An organization that has adopted this model of working is Facebook. Facebook is all set to perpetuate the work from home culture for at least 50% of its 48,000-strong workforce in the next five to ten years. The organization is planning to reopen its offices in July 2020. The engineers with strong performance reviews will be the first group allowed to apply for permanent remote working. Contract workers like Content Moderators (~15,000) are to continue working from offices, considering the sensitivity of their work. The compensation for employees (except executive-level roles), are to be adjusted according to the cost of living/labor costs in the location where they are carrying out remote work from.
Facebook is gaining a recruiting advantage by aggressively opening hiring of approximately 10,000 remote workers by capitalizing on the thousands of layoffs in many Silicon Valley start-ups. The new permanent work-from-home policy is turning out to be a powerful recruiting and retention tool for Facebook.
Companies operating in this model allow employees to work primarily from office, but with the flexibility to occasionally work from home, in case of high requirement.
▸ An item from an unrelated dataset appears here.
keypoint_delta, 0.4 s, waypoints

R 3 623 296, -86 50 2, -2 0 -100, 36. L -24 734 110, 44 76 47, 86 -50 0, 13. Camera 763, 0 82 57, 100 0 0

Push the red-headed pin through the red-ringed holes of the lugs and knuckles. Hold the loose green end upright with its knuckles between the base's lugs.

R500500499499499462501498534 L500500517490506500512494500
Google has adopted this model where it has enforced remote work for the majority of the workforce till at least 2021, and the reopening of the offices is slated for this July. Restrictions have been imposed on expense perks and reimbursement policies. Extensive investments have been made to create enabling workspaces at home for employees by offering allowances of up to USD 1,000 per head and infrastructural support. The offices, when opened in July, will have 10-15% of the employees deemed critical to the business, to work on site.
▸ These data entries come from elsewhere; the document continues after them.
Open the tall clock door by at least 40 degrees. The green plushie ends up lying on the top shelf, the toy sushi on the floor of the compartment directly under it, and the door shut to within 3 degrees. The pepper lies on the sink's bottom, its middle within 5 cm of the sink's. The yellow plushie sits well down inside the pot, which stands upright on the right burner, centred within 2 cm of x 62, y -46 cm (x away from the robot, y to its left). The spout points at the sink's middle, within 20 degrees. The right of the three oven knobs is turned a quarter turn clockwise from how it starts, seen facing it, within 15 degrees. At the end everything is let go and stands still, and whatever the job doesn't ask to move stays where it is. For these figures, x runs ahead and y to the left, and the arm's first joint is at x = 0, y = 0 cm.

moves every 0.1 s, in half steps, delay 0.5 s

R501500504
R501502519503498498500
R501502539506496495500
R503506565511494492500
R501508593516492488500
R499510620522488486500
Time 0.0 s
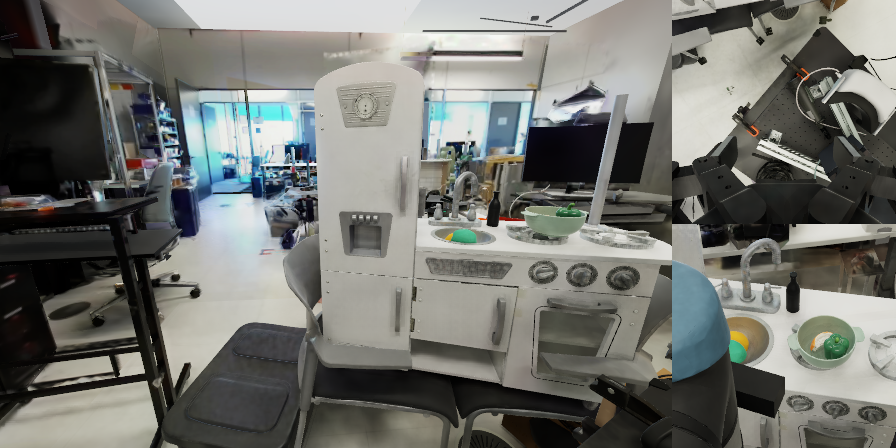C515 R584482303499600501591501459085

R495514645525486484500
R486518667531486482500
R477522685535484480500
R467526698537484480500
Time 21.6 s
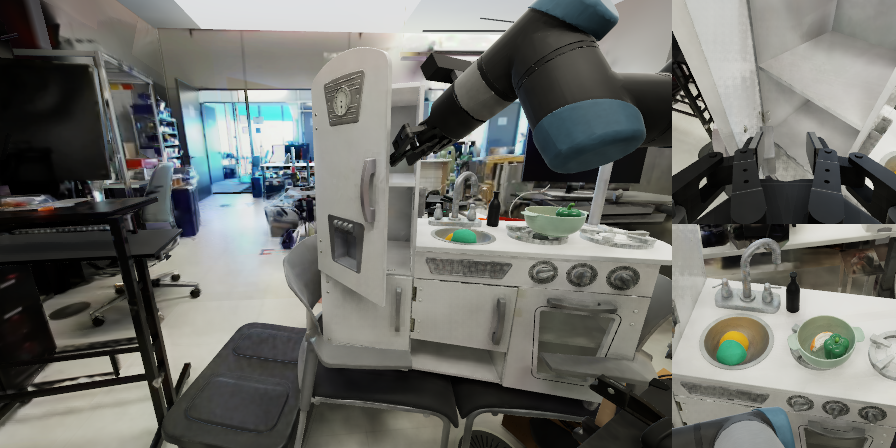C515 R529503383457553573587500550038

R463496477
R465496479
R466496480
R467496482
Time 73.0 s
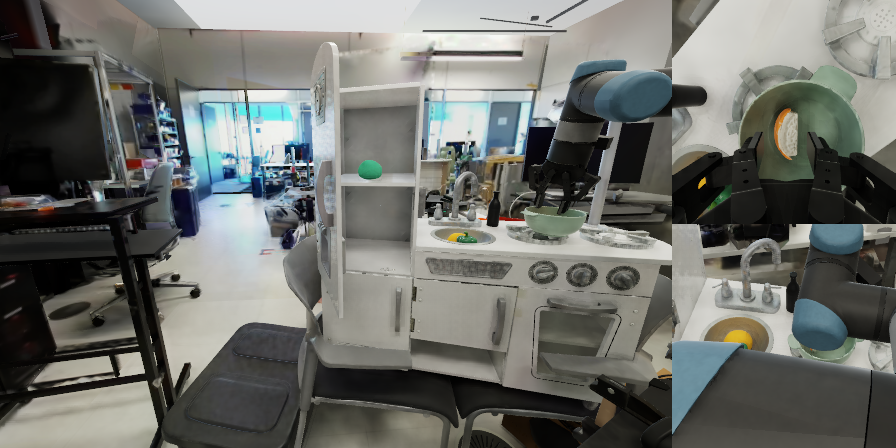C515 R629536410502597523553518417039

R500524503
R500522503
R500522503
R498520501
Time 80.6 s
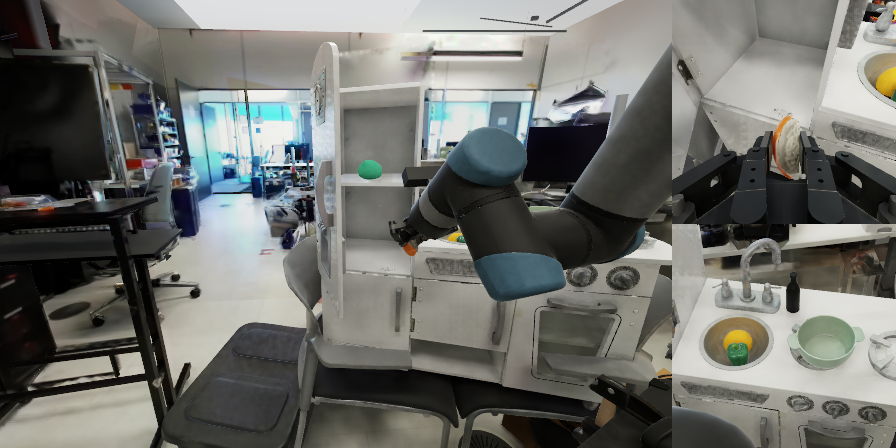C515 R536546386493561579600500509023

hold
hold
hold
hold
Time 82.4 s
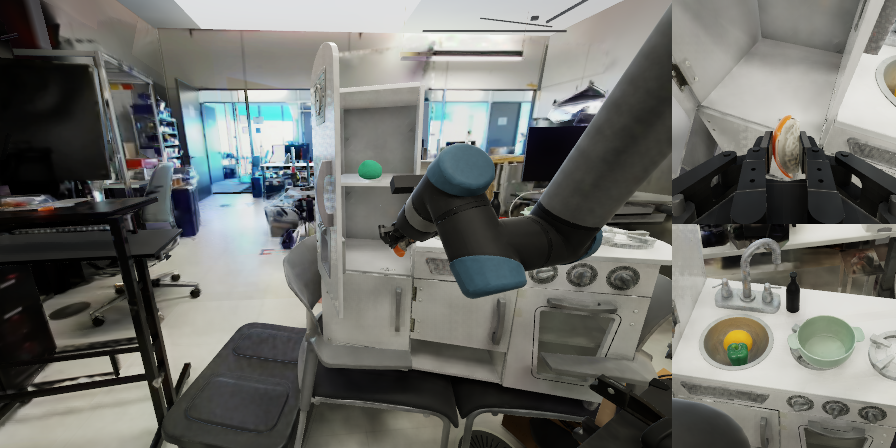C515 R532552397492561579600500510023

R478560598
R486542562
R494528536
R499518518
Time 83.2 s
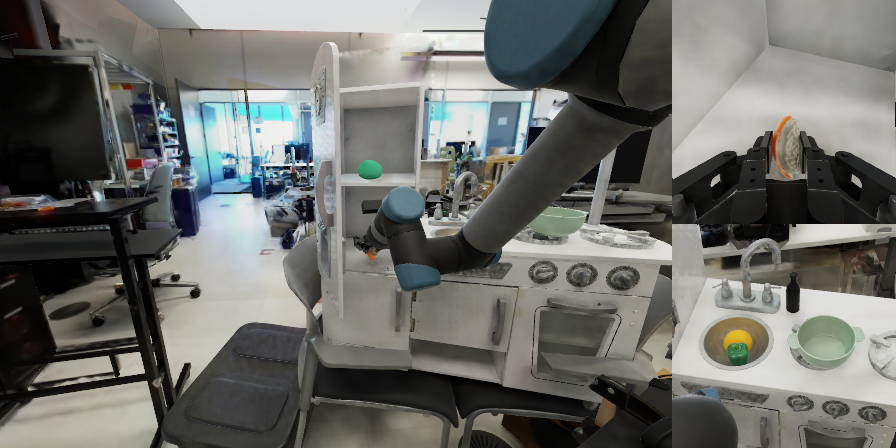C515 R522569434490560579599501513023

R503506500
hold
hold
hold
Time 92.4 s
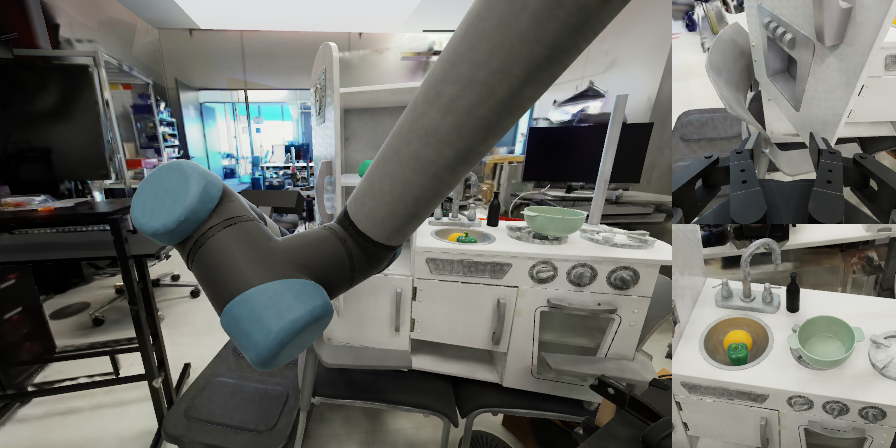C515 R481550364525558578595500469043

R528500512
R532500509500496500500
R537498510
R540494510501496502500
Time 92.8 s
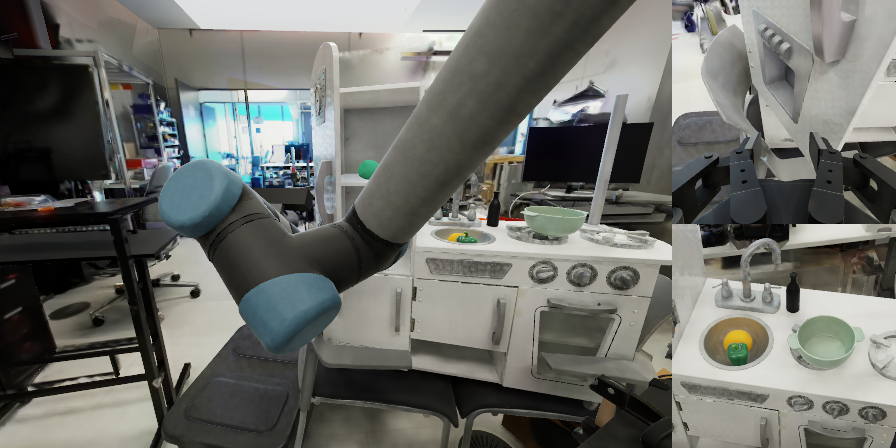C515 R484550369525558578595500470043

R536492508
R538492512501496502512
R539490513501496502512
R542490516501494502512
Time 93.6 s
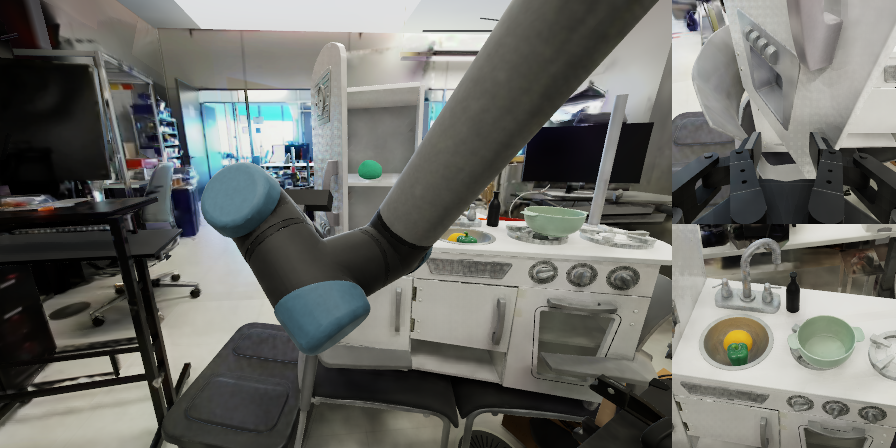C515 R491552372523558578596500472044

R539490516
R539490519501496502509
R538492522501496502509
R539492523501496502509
All three of these models have their own merits and demerits, and varying degrees of optimality. The onus, therefore, lies with the organization to consider internal factors such as composition of the workforce, the nature of the job roles, data security, etc., and external factors like the COVID-19 crisis, economic slowdowns, government regulations, etc, and zero in on the model that works best for them. Here’s an illustration that lists the various organizations that have adopted the above-mentioned working models.
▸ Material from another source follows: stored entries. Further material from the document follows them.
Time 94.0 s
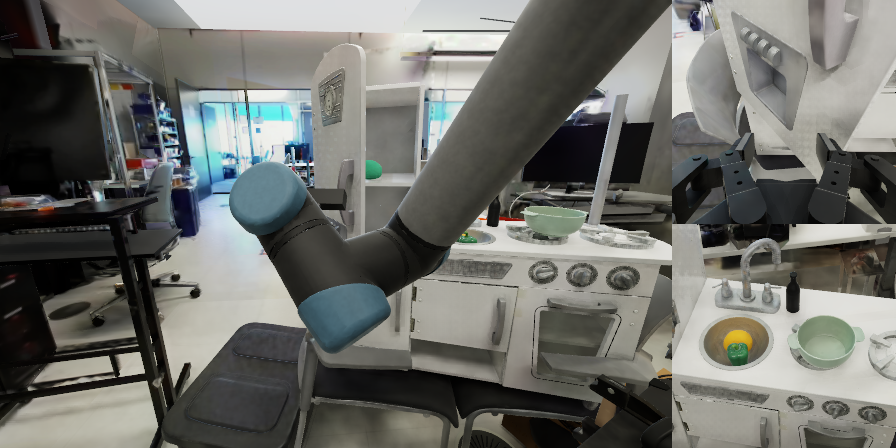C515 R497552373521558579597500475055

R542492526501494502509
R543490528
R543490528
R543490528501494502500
The cost savings achieved by adopting the work from model amounts to 50-70%.
However, there are hidden costs that are incurred in a work from home model. They include allowances cost, onsite meetings cost, infrastructure (remote) cost, data privacy-related costs, intangible costs such as absenteeism due to lack of motivation in a remote working setup, employee healthcare costs, and the costs involved in adoption of digital platforms.
IBM experimented with the work from home concept with five of its employees in as early as 1979. By 1983, roughly 2,000 IBM employees worked remotely. Since 1991, AT&T has freed up some USD 550 Million in cash flow, which is a 30% improvement from its earlier cash flow, by eliminating office spaces. Now, COVID-19 has challenged the rules of ‘collocating for efficiency,’ proving the sustainability of this model that a few organizations had championed long before the pandemic hit.
While the survival of many a business is continuously challenged by unprecedented disruptions, the organizations that are nimble enough to adapt to evolving working models, talent trends, and sustenance strategies, are the ones to successfully emerge on the other side of this global phenomenon.